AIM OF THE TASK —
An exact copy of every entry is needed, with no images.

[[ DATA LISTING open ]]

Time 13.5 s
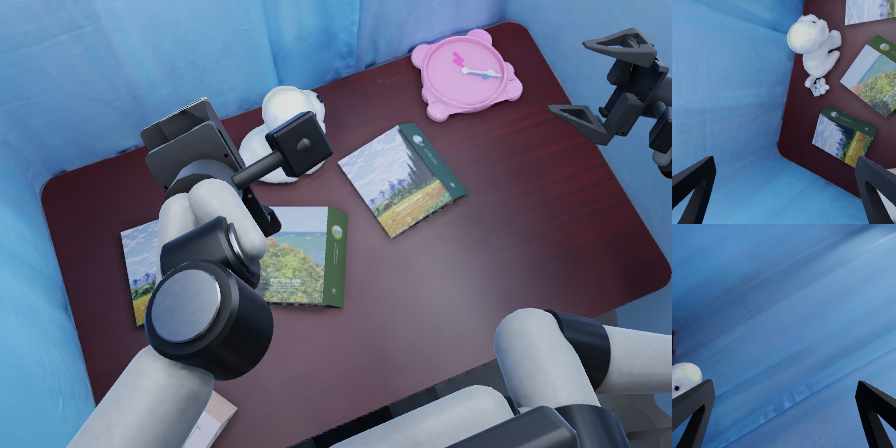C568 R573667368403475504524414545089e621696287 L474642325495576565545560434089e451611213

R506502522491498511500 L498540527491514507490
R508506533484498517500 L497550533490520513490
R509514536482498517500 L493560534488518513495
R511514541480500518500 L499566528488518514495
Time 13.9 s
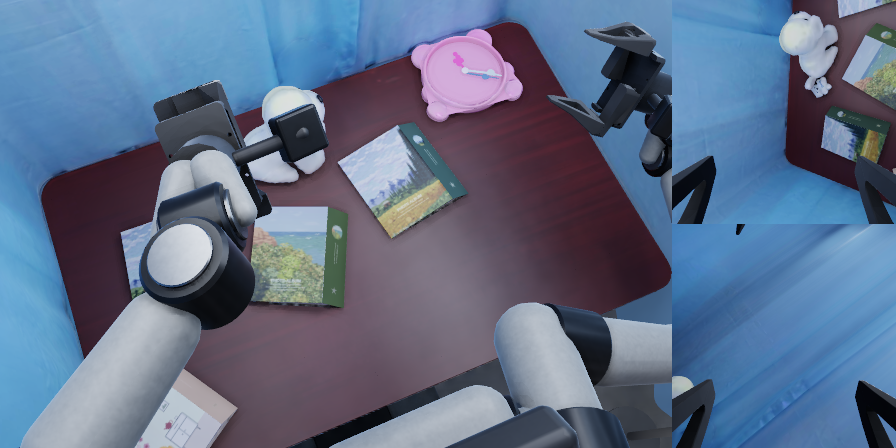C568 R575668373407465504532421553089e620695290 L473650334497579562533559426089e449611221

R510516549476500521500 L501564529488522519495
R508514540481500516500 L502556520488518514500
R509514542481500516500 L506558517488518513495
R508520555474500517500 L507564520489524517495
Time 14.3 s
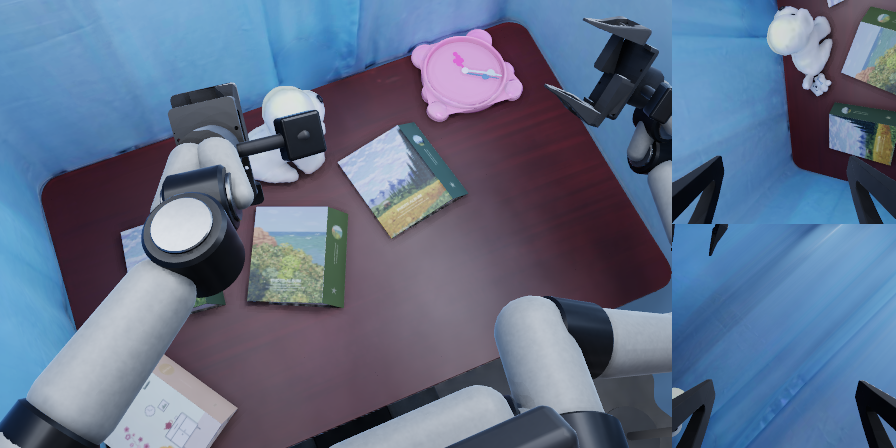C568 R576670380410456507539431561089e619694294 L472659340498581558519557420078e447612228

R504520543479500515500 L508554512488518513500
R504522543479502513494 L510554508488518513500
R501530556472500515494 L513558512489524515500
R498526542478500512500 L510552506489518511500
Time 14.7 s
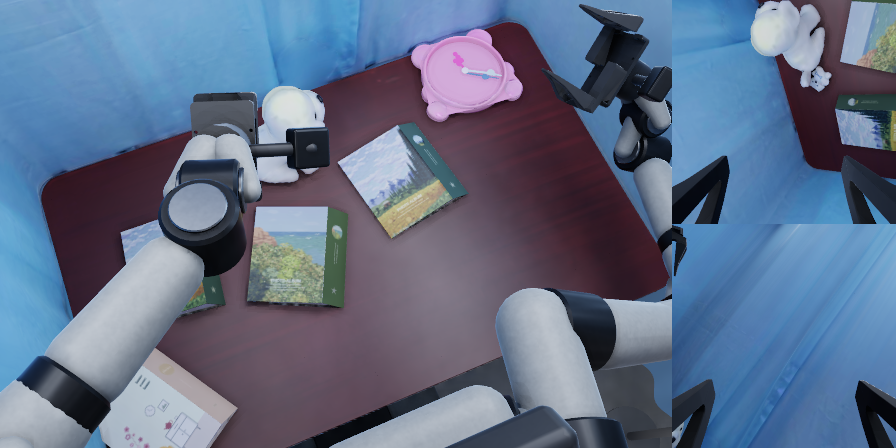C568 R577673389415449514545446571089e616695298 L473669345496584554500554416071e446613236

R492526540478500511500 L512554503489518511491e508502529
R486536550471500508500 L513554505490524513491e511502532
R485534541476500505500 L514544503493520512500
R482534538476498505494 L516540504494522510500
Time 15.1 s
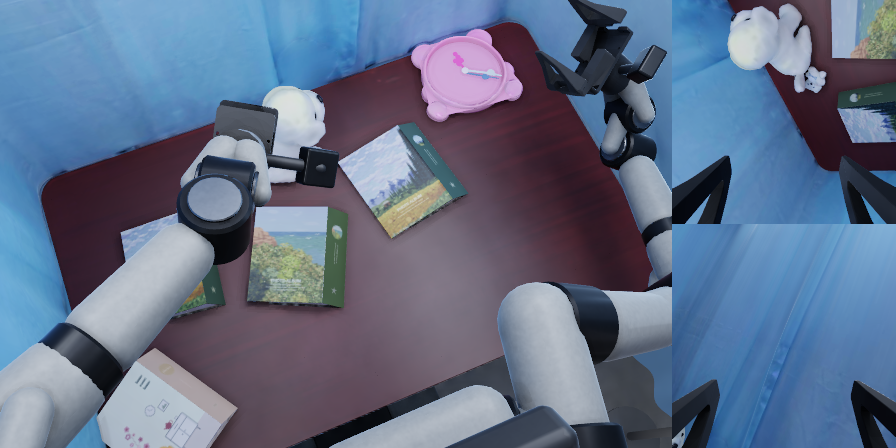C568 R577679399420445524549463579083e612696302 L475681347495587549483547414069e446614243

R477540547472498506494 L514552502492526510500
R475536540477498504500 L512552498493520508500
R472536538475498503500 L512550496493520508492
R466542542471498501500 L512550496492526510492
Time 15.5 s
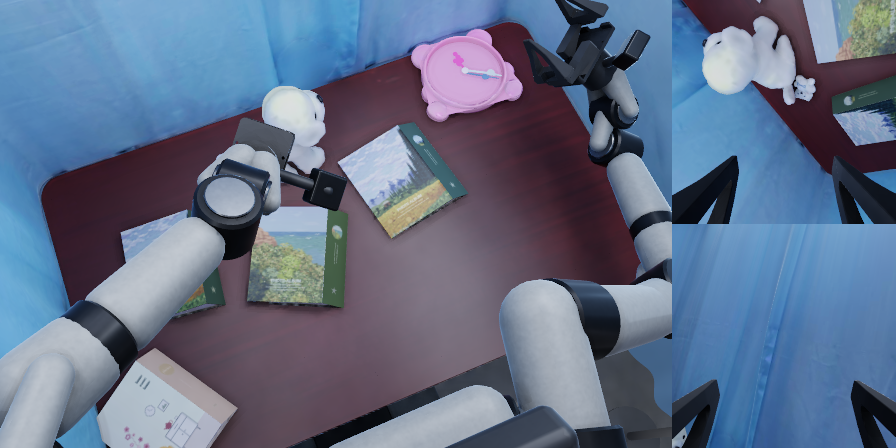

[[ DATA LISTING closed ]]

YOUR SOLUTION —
Time 13.5 s
C568 R573667368403475504524414545089e621696287 L474642325495576565545560434089e451611213

R506502522491498511500 L498540527491514507490
R508506533484498517500 L497550533490520513490
R509514536482498517500 L493560534488518513495
R511514541480500518500 L499566528488518514495
Time 13.9 s
C568 R575668373407465504532421553089e620695290 L473650334497579562533559426089e449611221

R510516549476500521500 L501564529488522519495
R508514540481500516500 L502556520488518514500
R509514542481500516500 L506558517488518513495
R508520555474500517500 L507564520489524517495
Time 14.3 s
C568 R576670380410456507539431561089e619694294 L472659340498581558519557420078e447612228

R504520543479500515500 L508554512488518513500
R504522543479502513494 L510554508488518513500
R501530556472500515494 L513558512489524515500
R498526542478500512500 L510552506489518511500
Time 14.7 s
C568 R577673389415449514545446571089e616695298 L473669345496584554500554416071e446613236

R492526540478500511500 L512554503489518511491e508502529
R486536550471500508500 L513554505490524513491e511502532
R485534541476500505500 L514544503493520512500
R482534538476498505494 L516540504494522510500
Time 15.1 s
C568 R577679399420445524549463579083e612696302 L475681347495587549483547414069e446614243

R477540547472498506494 L514552502492526510500
R475536540477498504500 L512552498493520508500
R472536538475498503500 L512550496493520508492
R466542542471498501500 L512550496492526510492
Time 15.5 s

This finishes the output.